Analistas esperavam uma safra de milho de 15,785 bilhões de bushels e um rendimento de 178,2 bushels por acre, além de uma safra de soja de 4,501 bilhões de bushels, com um rendimento médio de 52,5 bushels por acre, de acordo com uma pesquisa da Reuters.
Preços das colheitas em alta
Os agricultores estão aproveitando os preços mais altos dos grãos em cerca de três anos, pois a guerra na Ucrânia alimentou preocupações com a oferta ao interromper as exportações da região do Mar Negro.
Os preços da soja atingiram uma máxima de três anos na sexta-feira, impulsionados pelo otimismo de que a China, principal importadora, comprará suprimentos dos EUA durante uma cúpula comercial em Washington neste mês entre o presidente dos EUA, Donald Trump, e seu homólogo chinês, Xi Jinping.
O USDA elevou, em seu relatório, o preço médio da safra em 30 centavos por bushel para o milho e em 60 centavos para a soja.
Mas os altos preços das safras não significam necessariamente lucros expressivos para os agricultores, que enfrentam custos recordes com diesel e contas elevadas com fertilizantes — ambos dispararam desde que o governo Trump atacou o Irã, levando a interrupções no comércio pelo Estreito de Ormuz.
“A lucratividade para o produtor talvez não tenha mudado tanto quanto o simples aumento dos preços em si sugeriria”, disse Jim McCormick, diretor de operações da AgMarket.net.
Não está claro se os preços das safras permanecerão altos o suficiente por tempo suficiente para ajudar a reverter um problema na economia agrícola dos últimos quatro anos.
Tanto produtores quanto economistas afirmaram que o ambiente de negócios atual está entre os piores desde que uma onda de execuções hipotecárias e falências prejudicou os agricultores dos EUA na década de 1980.

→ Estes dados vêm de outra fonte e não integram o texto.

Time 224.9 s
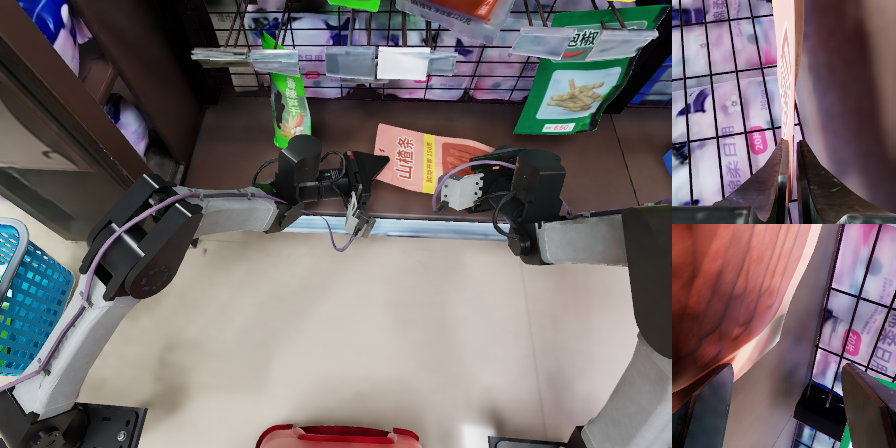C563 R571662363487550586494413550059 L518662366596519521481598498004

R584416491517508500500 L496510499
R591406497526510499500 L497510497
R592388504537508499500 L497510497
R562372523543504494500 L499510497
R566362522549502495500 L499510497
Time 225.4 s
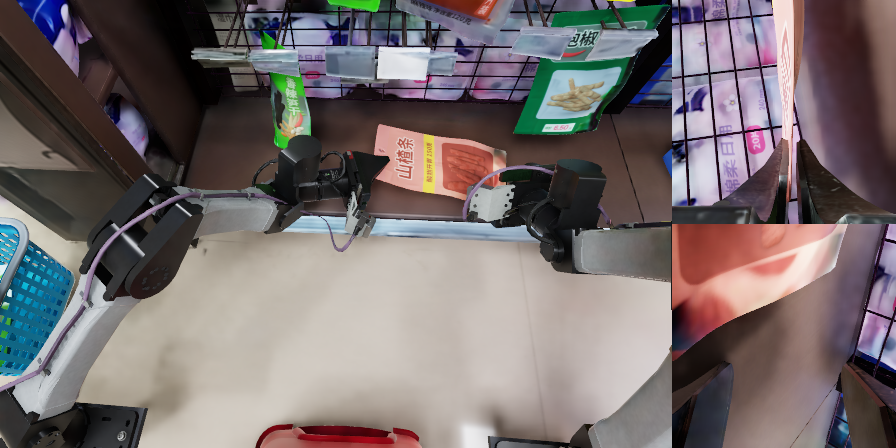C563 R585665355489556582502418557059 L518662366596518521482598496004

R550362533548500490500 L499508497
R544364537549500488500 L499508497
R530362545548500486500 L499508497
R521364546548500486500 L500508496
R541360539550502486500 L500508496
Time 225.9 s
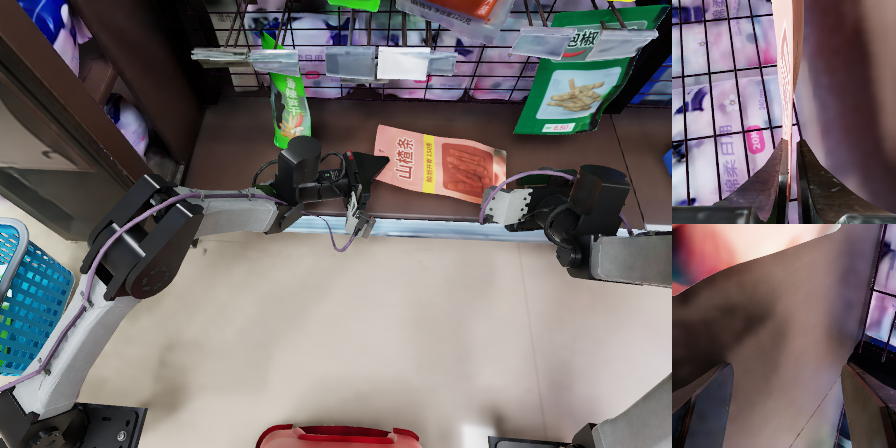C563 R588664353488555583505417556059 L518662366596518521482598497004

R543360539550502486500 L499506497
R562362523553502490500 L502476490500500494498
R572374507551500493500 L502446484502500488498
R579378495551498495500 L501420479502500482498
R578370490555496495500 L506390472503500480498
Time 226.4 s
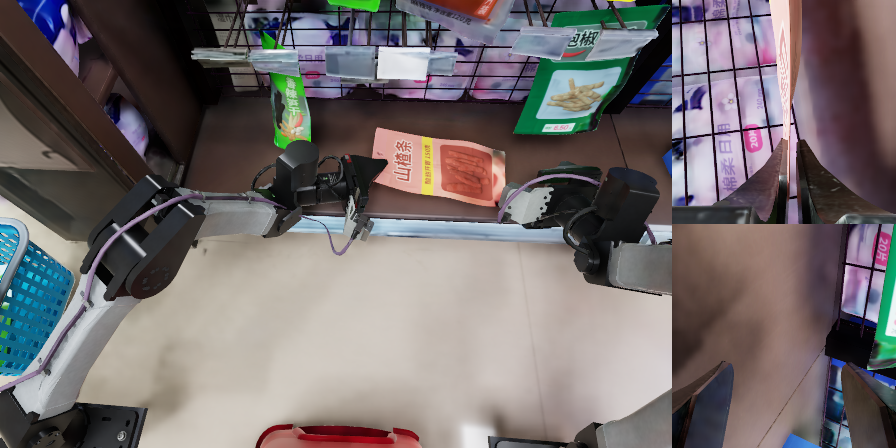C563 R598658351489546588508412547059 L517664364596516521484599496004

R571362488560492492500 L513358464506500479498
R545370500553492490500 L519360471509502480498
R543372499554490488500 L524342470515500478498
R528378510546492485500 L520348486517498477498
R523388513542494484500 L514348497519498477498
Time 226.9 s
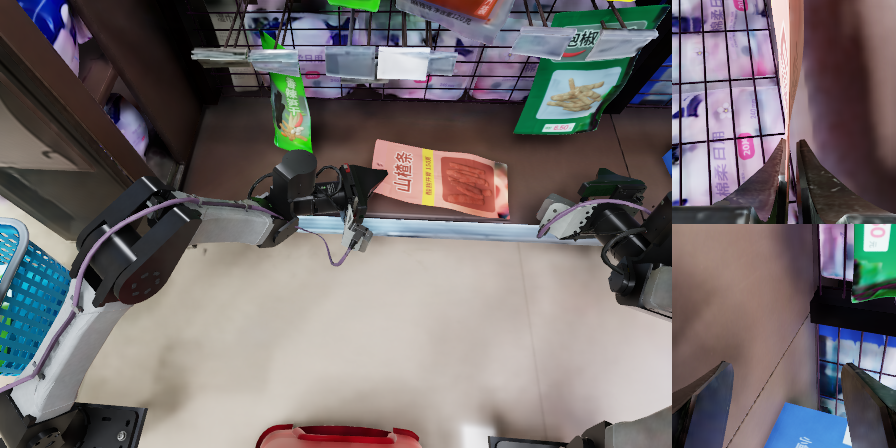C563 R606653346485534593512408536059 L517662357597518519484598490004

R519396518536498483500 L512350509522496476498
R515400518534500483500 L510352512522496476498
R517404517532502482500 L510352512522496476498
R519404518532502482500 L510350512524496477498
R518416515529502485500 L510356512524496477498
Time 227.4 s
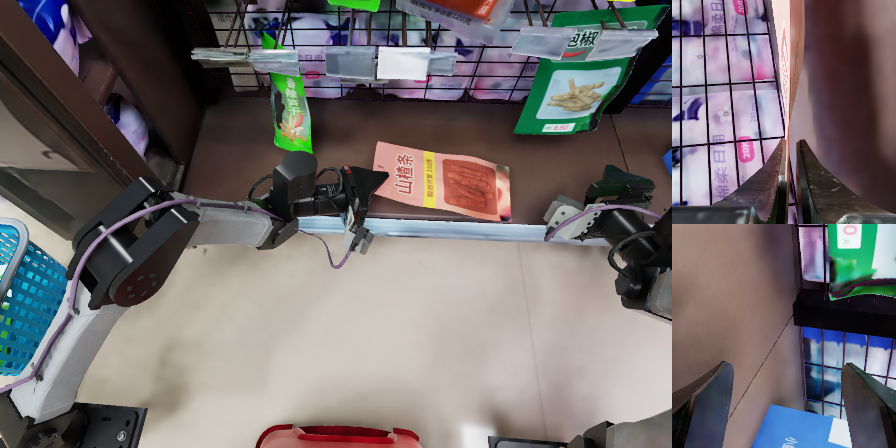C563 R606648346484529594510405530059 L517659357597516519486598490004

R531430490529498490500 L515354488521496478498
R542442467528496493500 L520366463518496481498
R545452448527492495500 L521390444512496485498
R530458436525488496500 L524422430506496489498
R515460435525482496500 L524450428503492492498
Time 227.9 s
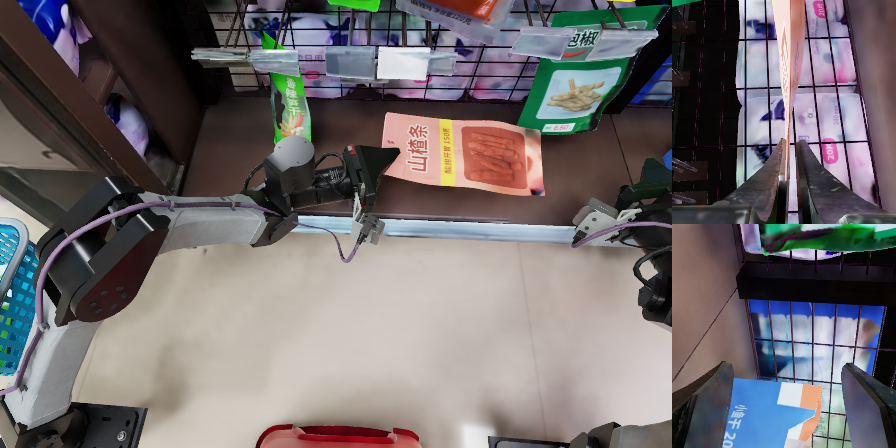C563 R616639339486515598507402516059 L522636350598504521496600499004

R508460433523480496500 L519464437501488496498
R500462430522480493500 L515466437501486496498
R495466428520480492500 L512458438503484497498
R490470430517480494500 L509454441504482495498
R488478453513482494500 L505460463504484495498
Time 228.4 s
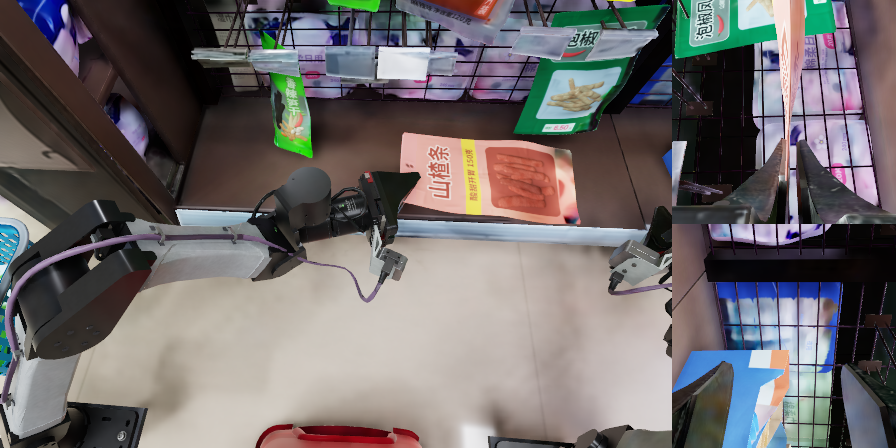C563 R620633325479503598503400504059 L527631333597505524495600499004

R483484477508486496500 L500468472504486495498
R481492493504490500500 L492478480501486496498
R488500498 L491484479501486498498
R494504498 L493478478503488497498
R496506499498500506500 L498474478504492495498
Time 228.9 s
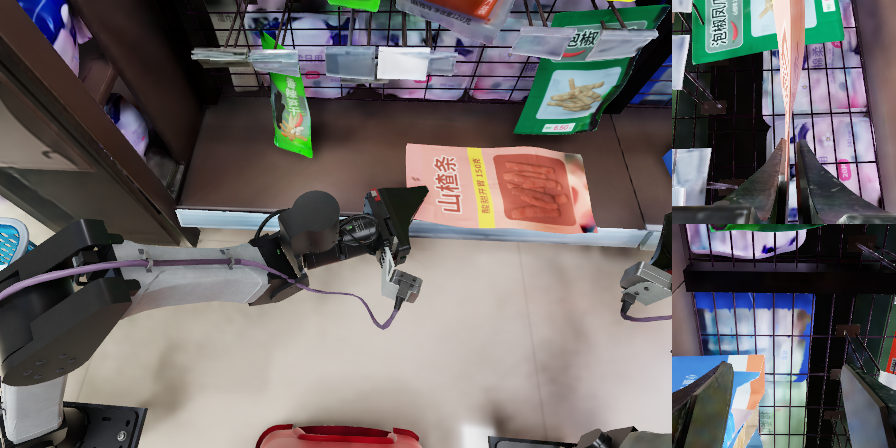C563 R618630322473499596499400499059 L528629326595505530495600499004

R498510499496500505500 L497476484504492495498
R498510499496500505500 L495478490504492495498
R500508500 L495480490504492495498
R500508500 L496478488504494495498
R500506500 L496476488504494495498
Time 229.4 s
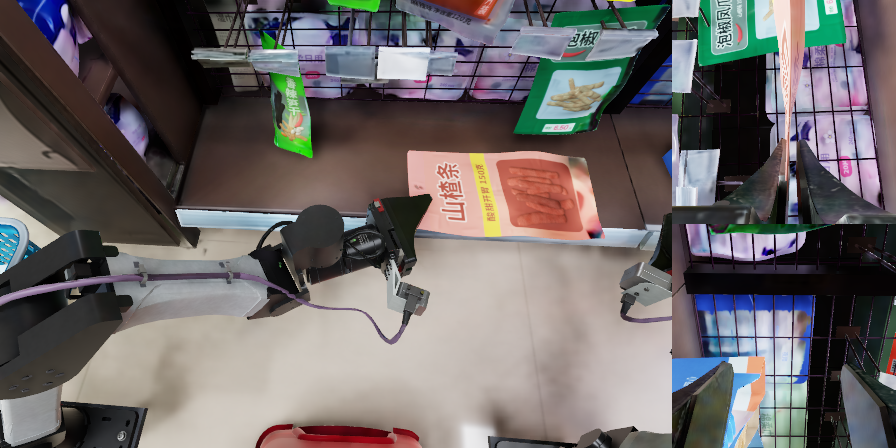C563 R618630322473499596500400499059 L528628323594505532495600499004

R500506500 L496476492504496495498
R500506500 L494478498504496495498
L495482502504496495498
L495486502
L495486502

Estoques finais se reduzem
Estimativas mais baixas para a produção de milho poderiam ajudar a sustentar os preços. Setembro é o primeiro mês de cada ano em que os estatísticos do USDA utilizam amostras de campo para determinar as produtividades do milho e da soja, além de pesquisas com agricultores e dados de satélite.
Após a exportação das safras e seu uso na alimentação do gado dos EUA e na fabricação de biocombustíveis ao longo do próximo ano, o USDA estimou que os estoques finais de milho dos EUA serão de 1,567 bilhão de bushels em 31 de agosto de 2027. Os estoques finais de soja foram estimados em 310 milhões de bushels.
Os analistas esperavam estoques finais para 2026/27 de 1,528 bilhão de bushels para o milho e 298 milhões de bushels para a soja. Em agosto, o USDA estimou os estoques de milho em 1,653 bilhão de bushels e os de soja em 320 milhões de bushels.
Para o trigo, o USDA estimou os estoques finais de 2026/27 em 717 milhões de bushels, sem alteração em relação a agosto e ligeiramente abaixo das expectativas dos analistas, de 719 milhões.
USDA eleva previsão de safra 2025/26 de milho do Brasil
A safra de milho do Brasil 2025/26 foi estimada nesta sexta-feira em 141 milhões de toneladas, aumento de 1 milhão de toneladas em relação à projeção de agosto, à medida que a colheita está quase finalizada, de acordo com dados do Departamento de Agricultura dos EUA (USDA).
Por outro lado, o USDA manteve em 139 milhões de toneladas a projeção da safra de milho do Brasil em 2026/27, que está em início de plantio.
O USDA ainda manteve as projeções de safras de soja 2026/27, em 186 milhões de toneladas, e 2025/26, em 180,50 milhões de toneladas.